Neuropsychological examinations included the Korean version of the Mini-Mental State Examination (MMSE),18 19 the Clinical Dementia Rating sum of box (CDR-SOB),19 20 and the short form of Geriatric Depression Scale (SGDS).21 We assessed detailed neurocognitive function by the Seoul Neuropsychological Screening Battery, which includes testing of attention concentration, spatiotemporal function, memory, frontal lobe executive function, and verbal and related functions.18

We categorized the participants with aMCI into subgroup types, such as early versus late amnestic, single versus multiple, and verbal versus verbal and visual amnestic. We defined the amnestic type of MCI as performance deficits on neuropsychological tests of episodic memory. We defined early MCI type as z-score of delayed recall in Seoul verbal learning test (SVLT) and Rey complex figure test (RCFT) above −1.5 and less than −1.0 (−1.5≤ z score <−1.0). We defined late MCI type as z-score of delayed recall in either SVLT or RCFT below −1.5 (z score <−1.5). We defined visual aMCI type as a score of 20-minute delayed recall in RCFT of less than 15 percentile and verbal type as a score of 20-minute delayed recall in SVLT of less than 15 percentile. We defined single and multiple domain according to numbers of impaired cognitive domains.

Neuroimaging procedure

All participants underwent a 20-minute F-18 florbetaben or flutemetamol PET scan starting at 90 minutes after injection of the radiotracer. The amyloid PET images in all patients were reviewed by 2 experienced nuclear physicians. Florbetaben PET was analyzed according to the Brain Amyloid Plaque Load (BAPL) scoring system and classified as positive (BAPL 2 or 3) or negative (BAPL1). Readers used a regional cortical-tracer uptake (RCTU) scoring system of (1, no tracer uptake; 2, moderate tracer uptake; and 3, pronounced tracer uptake) in 4 brain areas: lateral temporal cortex, frontal cortex, posterior cingulate cortex/precuneus, and parietal cortex. An RCTU score of 1 in each brain lesion is defined as BAPL score 1, of 2 in any brain region and no score of 3 as BAPL 2, and of 3 in any of the 4 brain regions as BAPL 3. We defined flutemetamol PET as positive when the value was more than 60% of its maximum uptake.

Statistical analyses

We analyzed the collected data with SPSS version 23.0 (SPSS, Chicago, IL, USA). We compared the continuous variables including demographic data (age, age of onset, and education level) and neuropsychological performance (MMSE, CDR-SOB, Global Deterioration Scale [GDS], and SGDS) between the groups (amyloid-negative and amyloid-positive MCI, amyloid-negative and amyloid-positive aMCI) using independent samples t-test. We compared categorical variables (gender, family history, hypertension, diabetes mellitus, hyperlipidemia, coronary artery disease, alcohol consumption, smoking, and apoE4 genotype) using the χ² test. We considered all results significant at p<0.05.

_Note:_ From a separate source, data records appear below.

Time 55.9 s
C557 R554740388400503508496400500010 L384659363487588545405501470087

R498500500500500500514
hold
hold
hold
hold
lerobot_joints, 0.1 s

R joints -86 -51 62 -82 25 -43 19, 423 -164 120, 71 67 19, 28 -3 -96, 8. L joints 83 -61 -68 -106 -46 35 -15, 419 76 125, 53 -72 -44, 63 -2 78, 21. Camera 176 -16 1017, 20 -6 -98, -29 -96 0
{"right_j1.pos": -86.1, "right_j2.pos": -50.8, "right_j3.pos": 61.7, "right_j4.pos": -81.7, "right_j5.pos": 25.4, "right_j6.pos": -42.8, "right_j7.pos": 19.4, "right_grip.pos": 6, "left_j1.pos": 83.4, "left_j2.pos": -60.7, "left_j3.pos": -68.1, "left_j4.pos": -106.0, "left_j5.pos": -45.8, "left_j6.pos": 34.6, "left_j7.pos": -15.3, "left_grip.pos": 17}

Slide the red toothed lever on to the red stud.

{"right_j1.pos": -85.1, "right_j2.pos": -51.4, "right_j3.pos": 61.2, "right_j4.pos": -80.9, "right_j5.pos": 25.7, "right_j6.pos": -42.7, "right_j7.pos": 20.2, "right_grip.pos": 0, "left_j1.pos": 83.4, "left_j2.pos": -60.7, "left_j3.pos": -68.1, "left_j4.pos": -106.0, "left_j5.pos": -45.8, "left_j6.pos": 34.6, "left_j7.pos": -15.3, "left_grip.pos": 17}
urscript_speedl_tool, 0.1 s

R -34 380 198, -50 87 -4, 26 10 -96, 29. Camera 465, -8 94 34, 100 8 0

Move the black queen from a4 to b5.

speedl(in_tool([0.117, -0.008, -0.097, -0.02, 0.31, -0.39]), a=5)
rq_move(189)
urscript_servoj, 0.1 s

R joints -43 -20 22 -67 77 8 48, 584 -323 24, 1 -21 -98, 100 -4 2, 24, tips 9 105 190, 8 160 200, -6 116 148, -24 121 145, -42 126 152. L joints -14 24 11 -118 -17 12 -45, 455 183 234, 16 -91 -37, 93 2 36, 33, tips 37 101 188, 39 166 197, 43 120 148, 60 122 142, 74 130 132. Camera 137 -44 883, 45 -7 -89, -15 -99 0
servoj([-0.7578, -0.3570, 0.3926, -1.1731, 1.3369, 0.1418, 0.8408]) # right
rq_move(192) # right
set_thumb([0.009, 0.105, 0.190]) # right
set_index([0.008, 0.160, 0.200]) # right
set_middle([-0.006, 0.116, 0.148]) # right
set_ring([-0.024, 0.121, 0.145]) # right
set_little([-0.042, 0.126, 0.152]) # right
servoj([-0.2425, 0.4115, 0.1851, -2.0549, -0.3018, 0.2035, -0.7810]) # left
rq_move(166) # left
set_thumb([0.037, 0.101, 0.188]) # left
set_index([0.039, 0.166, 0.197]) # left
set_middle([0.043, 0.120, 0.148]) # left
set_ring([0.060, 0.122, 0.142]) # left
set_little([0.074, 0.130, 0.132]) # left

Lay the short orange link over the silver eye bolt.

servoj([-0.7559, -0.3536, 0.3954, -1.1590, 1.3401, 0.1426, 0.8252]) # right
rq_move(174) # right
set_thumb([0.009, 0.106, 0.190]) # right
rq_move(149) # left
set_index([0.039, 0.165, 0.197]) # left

We performed subgroup analysis on amyloid positivity according to age (<65 or ≥65) and apoE4 allele (apoE4-positive or apoE4-negative).

RESULTS

Table 1 presents the baseline demographic characteristics and neuropsychological results of all aMCI patients. Fig. 1 shows the amyloid positivity rates according to aMCI subgroups. Within the 136 of aMCI patients, we diagnosed 30 as early aMCI, 79 as late aMCI, and 27 as unclassified, 42 as single-domain aMCI and 94 as multiple-domain aMCI, 57 with (verbal and visual) aMCI, 48 with verbal aMCI and 31 with aMCI who are not included in our study. Of the aMCI patients, 107 underwent PET imaging using florbetaben, and 29 using flutemetamol. The amyloid positivity rate in all patients with aMCI was 56/136 (41%). The proportions of amyloid positivity according to the subgroup categorization for aMCI were as follow: late aMCI (39/79, 49%) vs. early aMCI (10/30, 33%), multiple aMCI (38/94, 40%) vs. single aMCI (16/42, 38%), verbal and visual aMCI (34/57, 59%) vs. verbal aMCI (17/48, 35%). Between the both and only verbal aMCI groups, the amyloid positivity rate revealed significant difference.

Table 1

Baseline demographic characteristics and neuropsychological assessments of the whole amnestic MCI group (n=136)

Characteristics		Value
Age (yr)		68.12±7.89
	Age <65	39/136 (28.7)
	Age ≥65	97/136 (71.3)
	Age of onset (yr)	65.60±8.45
Male		55/136 (40.4)
Female		81/136 (59.6)
Educational level (yr)		9.25±4.07
MMSE		24.88±2.95
CDR score		0.5±0.06
GDS		3.05±0.31
Geriatric Depression Scale		5.31±4.90
Family history of dementia		100/136 (26.5)
Hypertension		57/136 (41.9)
Diabetes mellitus		34/136 (25.0)
Hyperlipidemia		21/136 (15.4)
Smoking		6/136 (4.4)
Alcohol intake		28/136 (20.6)
Coronary artery disease		15/136 (11.0)
Amyloid (Florbetaben) PET		107/136
Amyloid (Flutemetamol) PET		29/136

Data are shown as mean±standard deviation or number (%).

MCI: mild cognitive impairment, MMSE: Korean Mini-Mental State Examination, CDR: Clinical Dementia Rating, GDS: Global Deterioration Scale, PET: positron emission tomography.

Fig. 1

Results of amyloid positivity rate according to aMCI subtype.

aMCI: amnestic mild cognitive impairment, Both: verbal and visual.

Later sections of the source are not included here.